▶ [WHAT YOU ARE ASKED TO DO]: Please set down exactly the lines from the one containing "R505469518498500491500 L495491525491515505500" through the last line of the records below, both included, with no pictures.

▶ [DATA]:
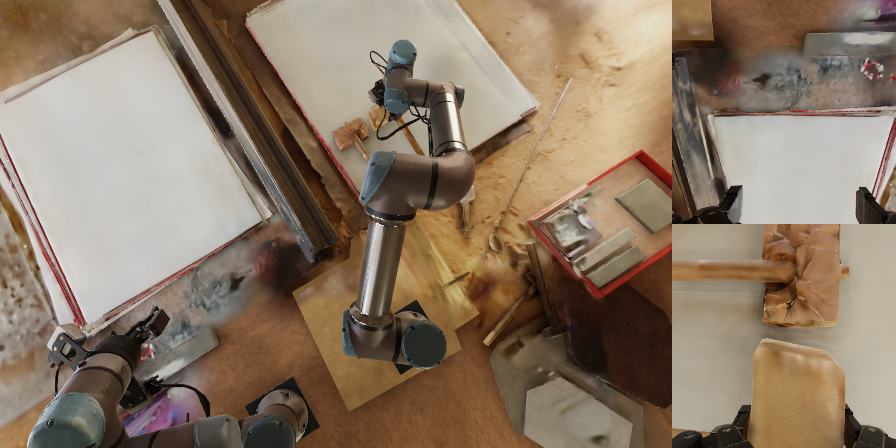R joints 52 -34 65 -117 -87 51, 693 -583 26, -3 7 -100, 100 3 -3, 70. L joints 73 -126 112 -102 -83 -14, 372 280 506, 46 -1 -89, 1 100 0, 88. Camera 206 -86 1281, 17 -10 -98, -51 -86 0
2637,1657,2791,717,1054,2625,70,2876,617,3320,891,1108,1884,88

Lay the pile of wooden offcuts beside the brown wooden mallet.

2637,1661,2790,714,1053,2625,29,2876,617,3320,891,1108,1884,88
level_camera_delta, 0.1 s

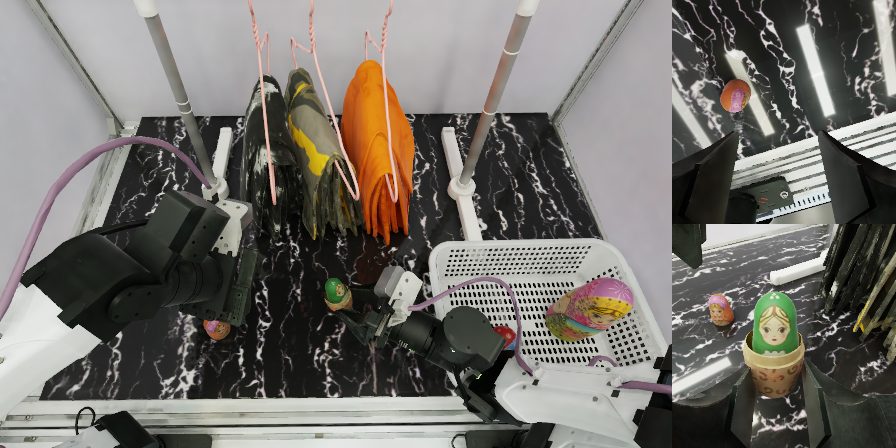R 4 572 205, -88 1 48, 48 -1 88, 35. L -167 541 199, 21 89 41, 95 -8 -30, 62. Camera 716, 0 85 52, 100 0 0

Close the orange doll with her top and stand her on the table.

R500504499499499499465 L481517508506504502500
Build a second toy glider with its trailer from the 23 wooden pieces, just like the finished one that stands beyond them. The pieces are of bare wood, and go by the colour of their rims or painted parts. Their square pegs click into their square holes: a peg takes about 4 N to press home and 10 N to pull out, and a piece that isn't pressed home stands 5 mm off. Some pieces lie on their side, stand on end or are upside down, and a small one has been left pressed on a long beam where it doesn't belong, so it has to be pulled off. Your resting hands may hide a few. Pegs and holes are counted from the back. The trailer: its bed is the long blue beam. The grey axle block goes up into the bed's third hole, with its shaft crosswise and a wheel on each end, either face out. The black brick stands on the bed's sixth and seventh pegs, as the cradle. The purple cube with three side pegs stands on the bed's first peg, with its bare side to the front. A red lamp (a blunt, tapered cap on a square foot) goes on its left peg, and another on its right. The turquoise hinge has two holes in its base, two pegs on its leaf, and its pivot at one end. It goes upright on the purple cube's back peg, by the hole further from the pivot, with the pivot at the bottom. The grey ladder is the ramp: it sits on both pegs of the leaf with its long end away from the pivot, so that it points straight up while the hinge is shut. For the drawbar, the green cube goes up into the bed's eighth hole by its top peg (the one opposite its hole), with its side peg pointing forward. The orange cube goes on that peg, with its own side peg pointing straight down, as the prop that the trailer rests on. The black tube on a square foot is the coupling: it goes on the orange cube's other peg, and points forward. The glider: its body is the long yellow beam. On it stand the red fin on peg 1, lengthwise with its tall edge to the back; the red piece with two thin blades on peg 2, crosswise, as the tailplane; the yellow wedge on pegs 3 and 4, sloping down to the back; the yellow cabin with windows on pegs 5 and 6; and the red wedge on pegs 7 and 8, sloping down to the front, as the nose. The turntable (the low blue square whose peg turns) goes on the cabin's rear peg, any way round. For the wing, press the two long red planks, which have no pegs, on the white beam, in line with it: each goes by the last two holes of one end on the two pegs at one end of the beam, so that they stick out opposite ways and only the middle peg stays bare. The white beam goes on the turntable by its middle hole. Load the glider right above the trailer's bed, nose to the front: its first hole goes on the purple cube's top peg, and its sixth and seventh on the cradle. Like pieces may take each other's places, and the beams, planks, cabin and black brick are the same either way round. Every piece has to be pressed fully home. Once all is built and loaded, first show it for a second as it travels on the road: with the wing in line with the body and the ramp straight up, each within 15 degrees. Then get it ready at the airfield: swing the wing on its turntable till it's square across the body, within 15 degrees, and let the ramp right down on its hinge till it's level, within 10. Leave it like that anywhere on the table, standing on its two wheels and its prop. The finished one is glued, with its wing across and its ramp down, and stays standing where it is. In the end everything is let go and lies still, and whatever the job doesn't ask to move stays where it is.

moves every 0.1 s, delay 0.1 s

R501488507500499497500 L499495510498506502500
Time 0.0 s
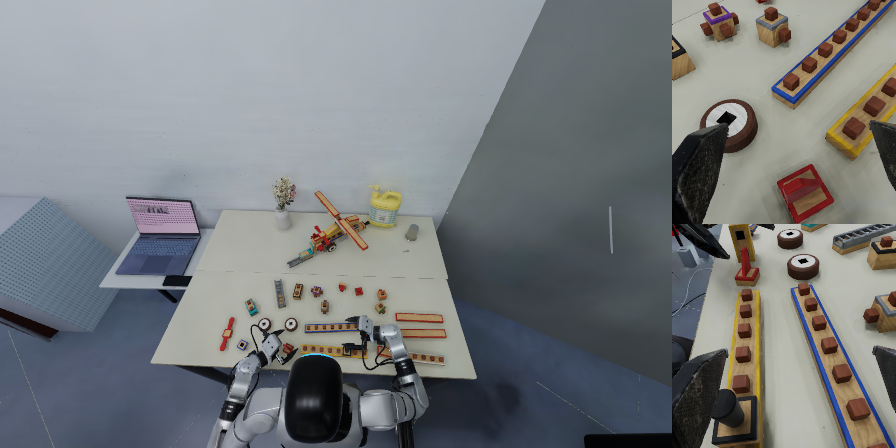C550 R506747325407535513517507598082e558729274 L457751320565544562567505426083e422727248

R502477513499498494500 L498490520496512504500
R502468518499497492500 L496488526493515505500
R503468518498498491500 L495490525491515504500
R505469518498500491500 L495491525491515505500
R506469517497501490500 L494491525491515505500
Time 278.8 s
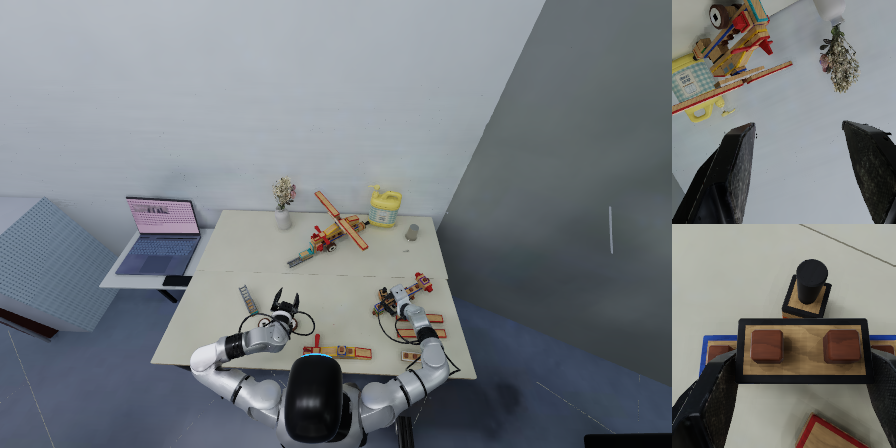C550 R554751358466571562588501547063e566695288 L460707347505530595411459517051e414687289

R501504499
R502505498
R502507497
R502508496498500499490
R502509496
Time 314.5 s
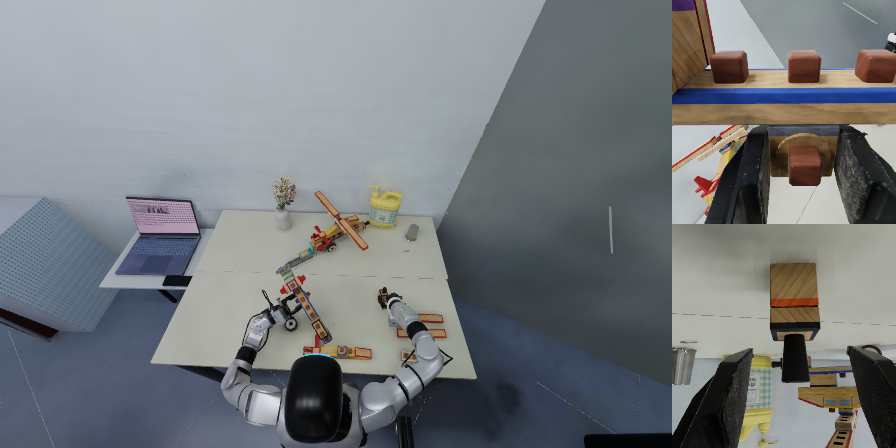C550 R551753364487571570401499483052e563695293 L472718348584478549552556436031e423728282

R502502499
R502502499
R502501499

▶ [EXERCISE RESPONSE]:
R505469518498500491500 L495491525491515505500
R506469517497501490500 L494491525491515505500
Time 278.8 s
C550 R554751358466571562588501547063e566695288 L460707347505530595411459517051e414687289

R501504499
R502505498
R502507497
R502508496498500499490
R502509496
Time 314.5 s
C550 R551753364487571570401499483052e563695293 L472718348584478549552556436031e423728282

R502502499
R502502499
R502501499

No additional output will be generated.